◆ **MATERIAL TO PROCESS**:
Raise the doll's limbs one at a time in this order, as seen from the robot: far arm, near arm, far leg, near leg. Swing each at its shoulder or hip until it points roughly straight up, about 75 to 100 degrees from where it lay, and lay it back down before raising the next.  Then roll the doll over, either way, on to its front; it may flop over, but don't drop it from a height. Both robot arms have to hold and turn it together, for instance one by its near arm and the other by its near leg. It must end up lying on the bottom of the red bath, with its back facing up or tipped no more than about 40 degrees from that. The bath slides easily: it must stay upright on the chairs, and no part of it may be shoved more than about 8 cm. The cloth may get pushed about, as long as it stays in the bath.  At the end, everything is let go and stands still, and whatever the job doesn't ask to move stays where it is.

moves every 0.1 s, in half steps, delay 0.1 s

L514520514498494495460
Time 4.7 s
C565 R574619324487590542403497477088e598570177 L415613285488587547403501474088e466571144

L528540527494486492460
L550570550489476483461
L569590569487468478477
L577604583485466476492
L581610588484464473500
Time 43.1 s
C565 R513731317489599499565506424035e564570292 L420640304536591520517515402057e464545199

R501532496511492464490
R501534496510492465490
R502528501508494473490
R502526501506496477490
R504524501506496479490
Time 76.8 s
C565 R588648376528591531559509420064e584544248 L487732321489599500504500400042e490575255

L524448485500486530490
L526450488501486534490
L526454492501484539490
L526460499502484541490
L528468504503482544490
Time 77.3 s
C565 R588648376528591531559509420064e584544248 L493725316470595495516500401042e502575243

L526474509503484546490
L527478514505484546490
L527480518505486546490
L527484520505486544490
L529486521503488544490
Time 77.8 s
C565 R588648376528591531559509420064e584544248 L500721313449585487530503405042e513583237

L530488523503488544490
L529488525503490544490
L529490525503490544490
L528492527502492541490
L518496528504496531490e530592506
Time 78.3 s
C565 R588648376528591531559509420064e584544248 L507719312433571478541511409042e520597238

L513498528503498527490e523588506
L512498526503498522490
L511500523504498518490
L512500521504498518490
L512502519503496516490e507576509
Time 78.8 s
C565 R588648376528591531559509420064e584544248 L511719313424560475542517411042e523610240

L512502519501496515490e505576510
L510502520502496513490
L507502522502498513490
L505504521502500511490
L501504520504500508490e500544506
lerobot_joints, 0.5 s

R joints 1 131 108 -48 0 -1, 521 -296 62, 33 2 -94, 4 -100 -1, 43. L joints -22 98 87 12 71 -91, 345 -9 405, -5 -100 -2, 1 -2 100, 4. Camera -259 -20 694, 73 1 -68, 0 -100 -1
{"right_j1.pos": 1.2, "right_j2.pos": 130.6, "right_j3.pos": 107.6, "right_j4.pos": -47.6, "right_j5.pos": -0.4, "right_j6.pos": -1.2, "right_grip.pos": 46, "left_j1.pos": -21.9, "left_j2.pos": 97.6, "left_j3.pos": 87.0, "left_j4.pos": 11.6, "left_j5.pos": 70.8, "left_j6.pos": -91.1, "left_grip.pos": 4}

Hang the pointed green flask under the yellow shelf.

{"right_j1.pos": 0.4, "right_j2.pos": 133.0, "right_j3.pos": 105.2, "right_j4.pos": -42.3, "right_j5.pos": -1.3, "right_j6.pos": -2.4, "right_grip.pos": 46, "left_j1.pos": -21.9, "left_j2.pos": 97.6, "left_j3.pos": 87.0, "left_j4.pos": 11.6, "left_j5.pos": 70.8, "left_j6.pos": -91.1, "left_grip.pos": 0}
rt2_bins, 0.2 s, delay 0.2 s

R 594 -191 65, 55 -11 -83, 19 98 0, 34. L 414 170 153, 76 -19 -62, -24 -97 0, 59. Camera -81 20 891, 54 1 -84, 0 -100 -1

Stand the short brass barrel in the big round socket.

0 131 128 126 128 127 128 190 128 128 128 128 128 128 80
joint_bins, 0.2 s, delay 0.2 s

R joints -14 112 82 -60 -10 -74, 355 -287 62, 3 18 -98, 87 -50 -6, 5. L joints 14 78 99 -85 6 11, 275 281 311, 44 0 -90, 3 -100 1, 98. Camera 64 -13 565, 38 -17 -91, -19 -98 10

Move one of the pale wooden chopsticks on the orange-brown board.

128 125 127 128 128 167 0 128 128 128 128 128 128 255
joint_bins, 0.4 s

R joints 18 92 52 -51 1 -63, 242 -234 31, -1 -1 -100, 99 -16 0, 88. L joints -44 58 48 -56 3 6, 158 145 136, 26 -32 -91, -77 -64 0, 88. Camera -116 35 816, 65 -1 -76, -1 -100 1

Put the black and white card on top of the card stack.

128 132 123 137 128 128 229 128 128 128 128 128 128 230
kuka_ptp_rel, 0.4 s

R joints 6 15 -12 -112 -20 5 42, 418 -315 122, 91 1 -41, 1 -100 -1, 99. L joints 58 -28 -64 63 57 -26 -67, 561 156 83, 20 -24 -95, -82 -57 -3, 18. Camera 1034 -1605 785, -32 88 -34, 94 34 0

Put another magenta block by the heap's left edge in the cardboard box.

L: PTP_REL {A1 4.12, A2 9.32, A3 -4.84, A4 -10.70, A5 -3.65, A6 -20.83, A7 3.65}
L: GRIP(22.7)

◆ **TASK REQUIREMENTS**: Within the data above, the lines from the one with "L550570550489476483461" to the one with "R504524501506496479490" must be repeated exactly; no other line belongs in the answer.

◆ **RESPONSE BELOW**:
L550570550489476483461
L569590569487468478477
L577604583485466476492
L581610588484464473500
Time 43.1 s
C565 R513731317489599499565506424035e564570292 L420640304536591520517515402057e464545199

R501532496511492464490
R501534496510492465490
R502528501508494473490
R502526501506496477490
R504524501506496479490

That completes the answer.